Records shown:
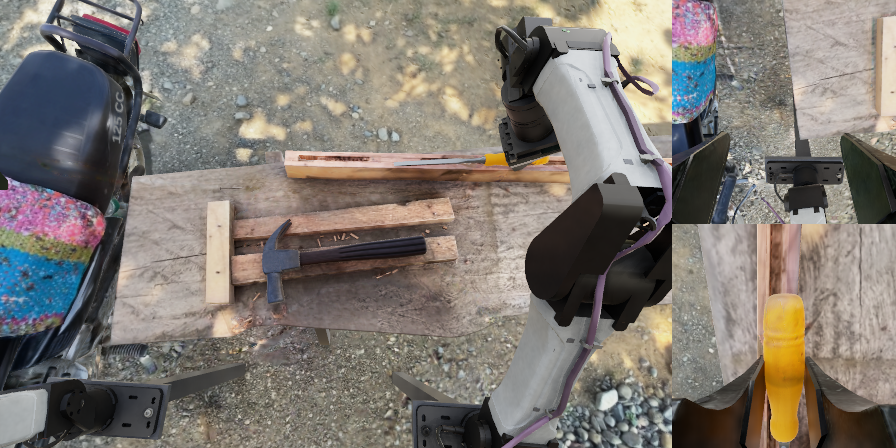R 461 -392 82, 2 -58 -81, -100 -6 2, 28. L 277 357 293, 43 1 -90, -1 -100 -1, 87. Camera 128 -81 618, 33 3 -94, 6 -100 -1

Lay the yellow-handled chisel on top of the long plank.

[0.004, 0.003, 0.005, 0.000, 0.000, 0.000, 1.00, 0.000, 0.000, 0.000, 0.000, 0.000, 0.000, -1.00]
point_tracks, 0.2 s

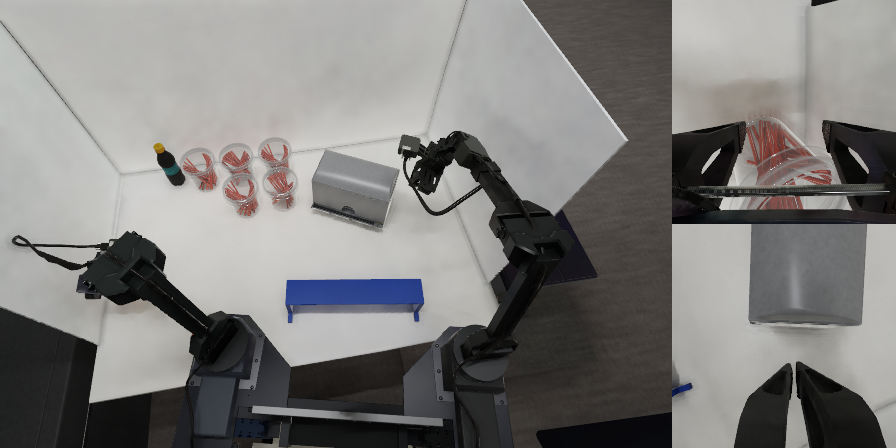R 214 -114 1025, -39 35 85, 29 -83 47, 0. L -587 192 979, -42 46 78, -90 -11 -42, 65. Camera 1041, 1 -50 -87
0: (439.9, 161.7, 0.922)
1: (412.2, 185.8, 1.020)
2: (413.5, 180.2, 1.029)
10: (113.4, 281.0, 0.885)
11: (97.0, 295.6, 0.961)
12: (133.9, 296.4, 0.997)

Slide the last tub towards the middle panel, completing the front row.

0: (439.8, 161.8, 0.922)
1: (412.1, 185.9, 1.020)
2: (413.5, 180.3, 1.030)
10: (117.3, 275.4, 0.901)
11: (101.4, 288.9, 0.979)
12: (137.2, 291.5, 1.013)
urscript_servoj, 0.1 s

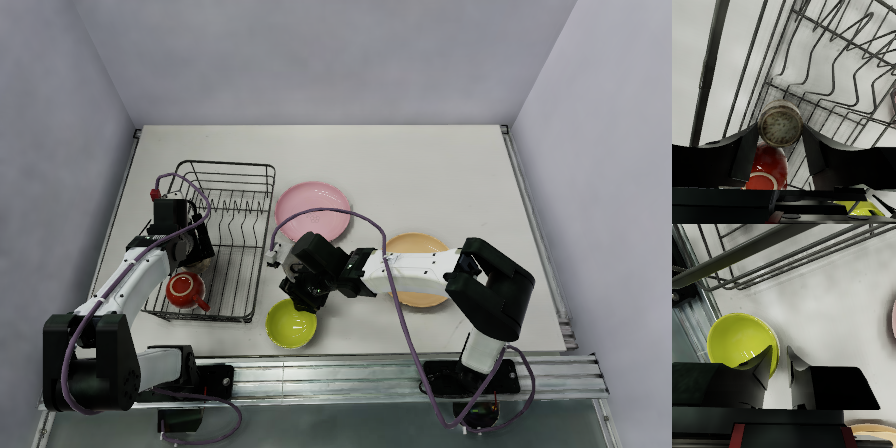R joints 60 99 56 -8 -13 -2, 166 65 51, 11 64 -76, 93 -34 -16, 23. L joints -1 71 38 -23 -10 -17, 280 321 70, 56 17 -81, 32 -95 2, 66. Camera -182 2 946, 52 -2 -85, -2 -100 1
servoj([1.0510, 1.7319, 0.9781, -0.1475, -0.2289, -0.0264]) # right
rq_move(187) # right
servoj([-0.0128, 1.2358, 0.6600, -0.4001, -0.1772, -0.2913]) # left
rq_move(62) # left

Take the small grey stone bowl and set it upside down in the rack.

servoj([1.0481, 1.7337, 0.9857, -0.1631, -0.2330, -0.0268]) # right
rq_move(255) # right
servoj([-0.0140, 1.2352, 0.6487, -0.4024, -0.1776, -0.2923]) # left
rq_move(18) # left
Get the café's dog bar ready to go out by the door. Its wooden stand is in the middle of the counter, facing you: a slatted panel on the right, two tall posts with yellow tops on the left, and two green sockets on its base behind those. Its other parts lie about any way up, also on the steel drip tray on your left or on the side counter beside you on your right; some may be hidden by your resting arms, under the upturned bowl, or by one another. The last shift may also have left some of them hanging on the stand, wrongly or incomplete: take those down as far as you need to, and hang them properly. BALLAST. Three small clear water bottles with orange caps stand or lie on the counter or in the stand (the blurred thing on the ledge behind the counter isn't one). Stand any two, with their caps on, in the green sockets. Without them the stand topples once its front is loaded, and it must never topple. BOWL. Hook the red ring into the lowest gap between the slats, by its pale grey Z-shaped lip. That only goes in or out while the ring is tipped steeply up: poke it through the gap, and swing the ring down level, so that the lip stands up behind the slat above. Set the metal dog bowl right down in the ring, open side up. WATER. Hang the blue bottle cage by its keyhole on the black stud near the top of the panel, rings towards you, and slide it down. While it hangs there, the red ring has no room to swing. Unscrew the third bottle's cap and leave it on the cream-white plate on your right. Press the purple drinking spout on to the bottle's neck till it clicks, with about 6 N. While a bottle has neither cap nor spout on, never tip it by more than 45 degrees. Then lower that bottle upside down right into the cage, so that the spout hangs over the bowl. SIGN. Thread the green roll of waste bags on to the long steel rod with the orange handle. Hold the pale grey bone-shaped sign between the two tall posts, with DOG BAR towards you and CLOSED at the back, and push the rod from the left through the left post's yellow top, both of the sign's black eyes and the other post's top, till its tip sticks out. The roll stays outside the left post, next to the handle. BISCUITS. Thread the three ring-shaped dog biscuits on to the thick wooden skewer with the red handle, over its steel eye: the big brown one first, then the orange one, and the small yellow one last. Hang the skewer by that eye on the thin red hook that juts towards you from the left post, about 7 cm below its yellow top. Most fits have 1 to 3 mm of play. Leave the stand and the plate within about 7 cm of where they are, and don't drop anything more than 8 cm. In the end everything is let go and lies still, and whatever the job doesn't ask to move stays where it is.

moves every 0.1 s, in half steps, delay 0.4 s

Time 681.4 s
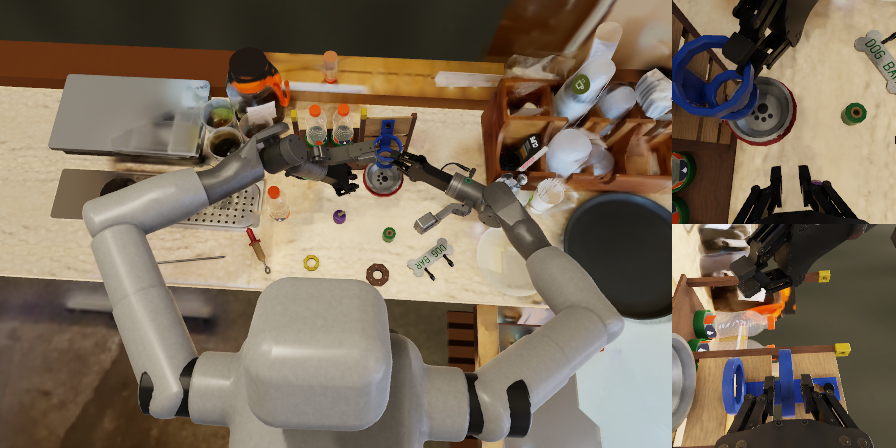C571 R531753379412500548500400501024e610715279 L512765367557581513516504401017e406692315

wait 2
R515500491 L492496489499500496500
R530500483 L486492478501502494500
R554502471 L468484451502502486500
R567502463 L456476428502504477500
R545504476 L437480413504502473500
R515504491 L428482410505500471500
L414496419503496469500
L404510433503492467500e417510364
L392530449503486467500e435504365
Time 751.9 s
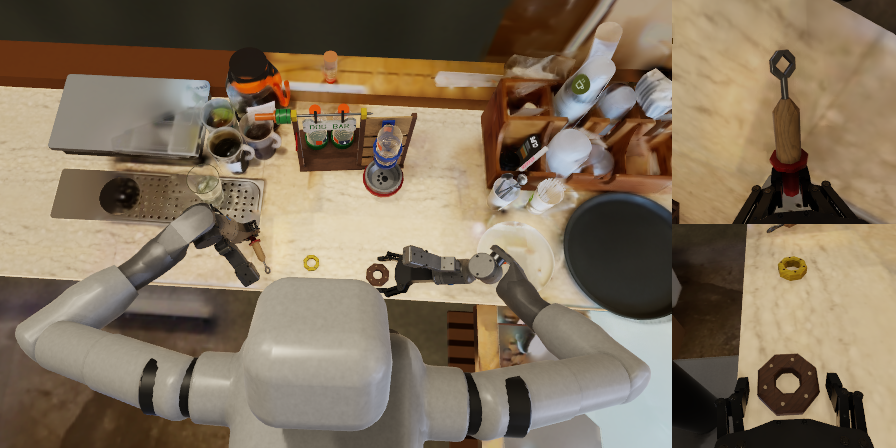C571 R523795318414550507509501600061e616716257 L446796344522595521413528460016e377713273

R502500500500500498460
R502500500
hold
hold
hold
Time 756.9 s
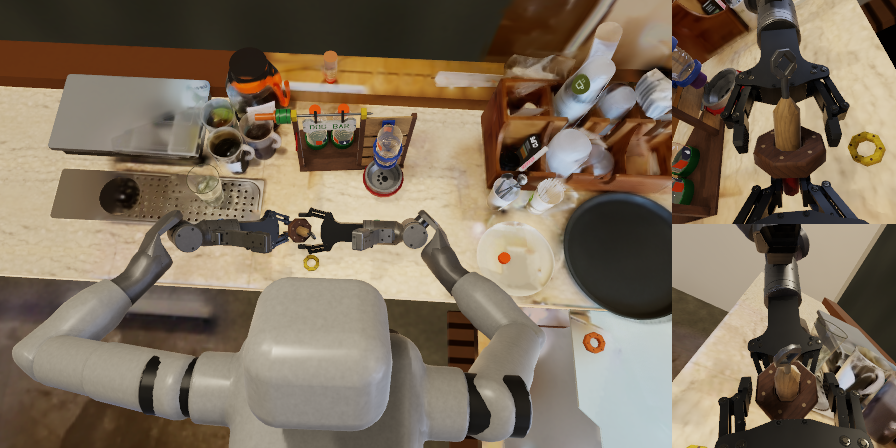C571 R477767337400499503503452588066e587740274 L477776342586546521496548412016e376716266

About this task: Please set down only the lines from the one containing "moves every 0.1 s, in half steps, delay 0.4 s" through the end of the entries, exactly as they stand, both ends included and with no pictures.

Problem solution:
moves every 0.1 s, in half steps, delay 0.4 s

Time 681.4 s
C571 R531753379412500548500400501024e610715279 L512765367557581513516504401017e406692315

wait 2
R515500491 L492496489499500496500
R530500483 L486492478501502494500
R554502471 L468484451502502486500
R567502463 L456476428502504477500
R545504476 L437480413504502473500
R515504491 L428482410505500471500
L414496419503496469500
L404510433503492467500e417510364
L392530449503486467500e435504365
Time 751.9 s
C571 R523795318414550507509501600061e616716257 L446796344522595521413528460016e377713273

R502500500500500498460
R502500500
hold
hold
hold
Time 756.9 s
C571 R477767337400499503503452588066e587740274 L477776342586546521496548412016e376716266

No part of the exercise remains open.